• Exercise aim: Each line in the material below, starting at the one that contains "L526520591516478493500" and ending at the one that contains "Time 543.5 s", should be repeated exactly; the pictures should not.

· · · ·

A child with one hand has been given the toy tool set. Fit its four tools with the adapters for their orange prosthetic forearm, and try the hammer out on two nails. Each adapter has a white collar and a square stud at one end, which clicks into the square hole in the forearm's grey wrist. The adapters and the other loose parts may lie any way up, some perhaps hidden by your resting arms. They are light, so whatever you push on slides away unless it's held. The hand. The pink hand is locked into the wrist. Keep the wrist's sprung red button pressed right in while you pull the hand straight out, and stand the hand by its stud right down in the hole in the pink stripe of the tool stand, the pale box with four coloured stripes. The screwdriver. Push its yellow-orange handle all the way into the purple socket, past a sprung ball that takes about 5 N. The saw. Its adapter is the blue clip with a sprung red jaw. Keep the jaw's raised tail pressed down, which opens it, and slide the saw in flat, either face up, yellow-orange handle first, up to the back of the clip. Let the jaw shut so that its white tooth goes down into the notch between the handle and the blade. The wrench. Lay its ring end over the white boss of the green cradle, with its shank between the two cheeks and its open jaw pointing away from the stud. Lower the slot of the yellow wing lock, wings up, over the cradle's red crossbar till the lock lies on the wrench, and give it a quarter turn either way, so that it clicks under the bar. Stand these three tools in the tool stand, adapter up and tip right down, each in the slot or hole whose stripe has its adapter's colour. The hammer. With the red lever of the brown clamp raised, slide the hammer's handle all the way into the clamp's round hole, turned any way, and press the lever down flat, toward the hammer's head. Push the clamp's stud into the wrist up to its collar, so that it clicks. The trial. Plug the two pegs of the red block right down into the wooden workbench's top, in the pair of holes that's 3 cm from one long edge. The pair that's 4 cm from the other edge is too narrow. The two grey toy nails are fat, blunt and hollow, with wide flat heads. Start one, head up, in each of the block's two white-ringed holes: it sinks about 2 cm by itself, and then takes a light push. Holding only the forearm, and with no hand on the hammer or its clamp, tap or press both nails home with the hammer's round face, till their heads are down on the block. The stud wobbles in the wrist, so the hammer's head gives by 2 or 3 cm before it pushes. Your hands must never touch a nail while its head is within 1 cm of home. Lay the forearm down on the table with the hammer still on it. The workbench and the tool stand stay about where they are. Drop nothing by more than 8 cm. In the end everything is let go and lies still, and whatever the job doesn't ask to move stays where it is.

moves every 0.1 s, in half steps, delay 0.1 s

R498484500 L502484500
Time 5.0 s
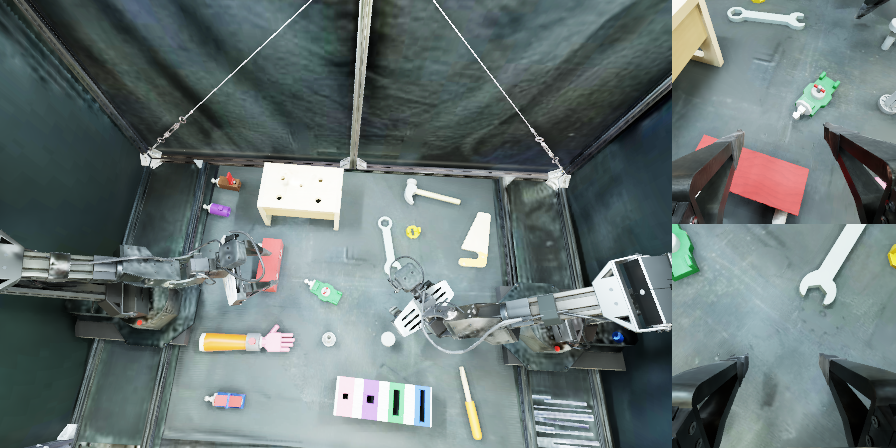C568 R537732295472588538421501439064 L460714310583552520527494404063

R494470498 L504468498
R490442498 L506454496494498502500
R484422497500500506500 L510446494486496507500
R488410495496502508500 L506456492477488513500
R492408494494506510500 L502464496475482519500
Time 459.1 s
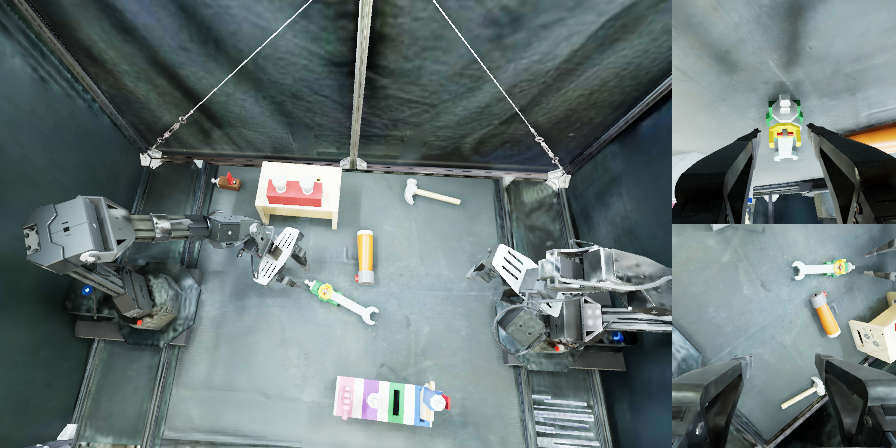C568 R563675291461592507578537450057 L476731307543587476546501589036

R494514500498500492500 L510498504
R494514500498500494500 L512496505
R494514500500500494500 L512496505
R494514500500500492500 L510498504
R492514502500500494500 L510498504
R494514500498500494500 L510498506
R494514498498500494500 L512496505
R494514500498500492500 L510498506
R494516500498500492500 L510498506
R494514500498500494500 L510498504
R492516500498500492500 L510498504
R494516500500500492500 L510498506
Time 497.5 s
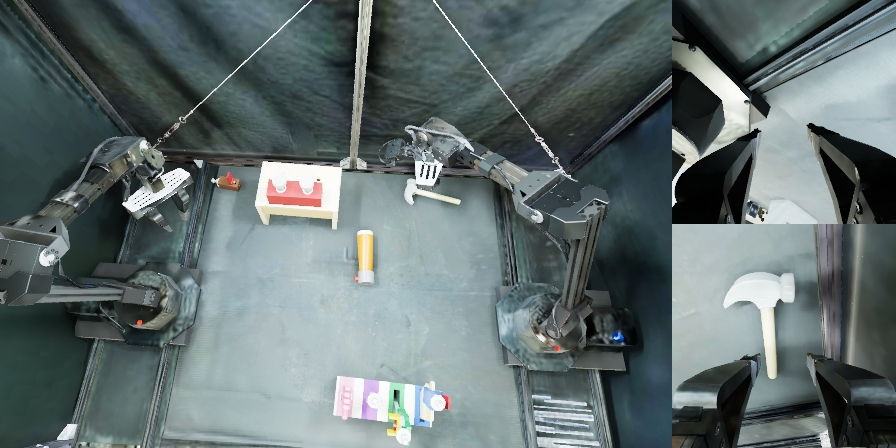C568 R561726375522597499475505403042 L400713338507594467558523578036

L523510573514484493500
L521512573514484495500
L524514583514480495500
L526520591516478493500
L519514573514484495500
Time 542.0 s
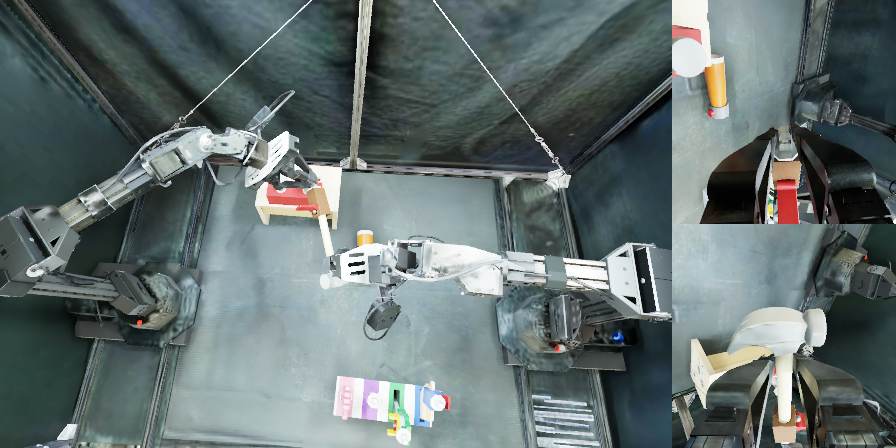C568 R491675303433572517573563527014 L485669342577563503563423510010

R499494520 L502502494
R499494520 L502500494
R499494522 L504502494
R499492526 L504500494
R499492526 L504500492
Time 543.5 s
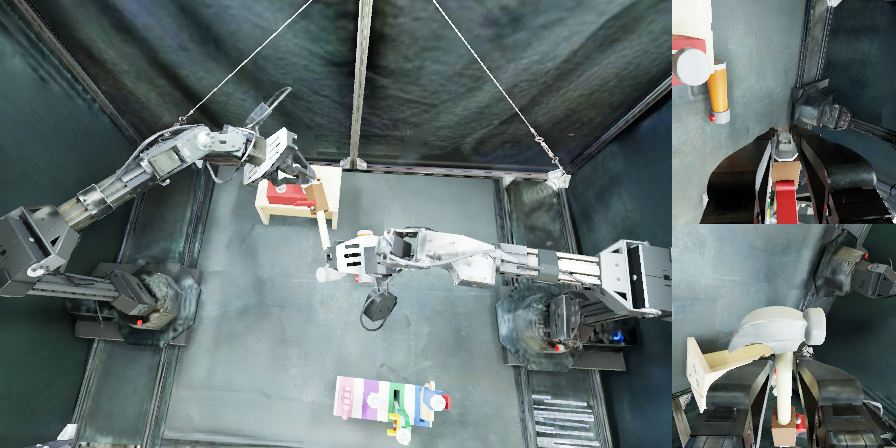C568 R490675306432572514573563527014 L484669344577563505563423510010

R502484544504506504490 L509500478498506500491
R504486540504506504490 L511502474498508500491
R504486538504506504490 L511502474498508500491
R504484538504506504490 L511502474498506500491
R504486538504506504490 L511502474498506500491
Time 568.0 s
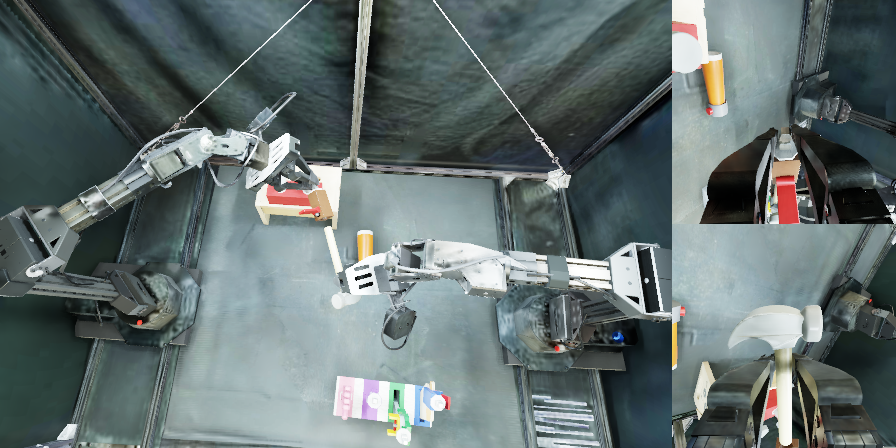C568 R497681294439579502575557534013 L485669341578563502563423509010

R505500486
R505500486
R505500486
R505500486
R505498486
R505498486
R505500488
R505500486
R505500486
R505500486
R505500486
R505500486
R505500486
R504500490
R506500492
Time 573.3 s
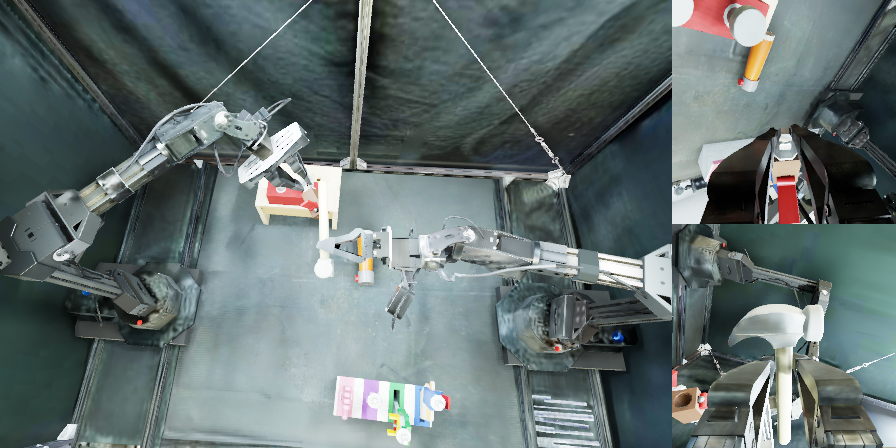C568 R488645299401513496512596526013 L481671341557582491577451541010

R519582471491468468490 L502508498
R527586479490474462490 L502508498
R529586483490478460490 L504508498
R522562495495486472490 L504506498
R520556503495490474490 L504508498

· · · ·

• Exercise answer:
L526520591516478493500
L519514573514484495500
Time 542.0 s
C568 R491675303433572517573563527014 L485669342577563503563423510010

R499494520 L502502494
R499494520 L502500494
R499494522 L504502494
R499492526 L504500494
R499492526 L504500492
Time 543.5 s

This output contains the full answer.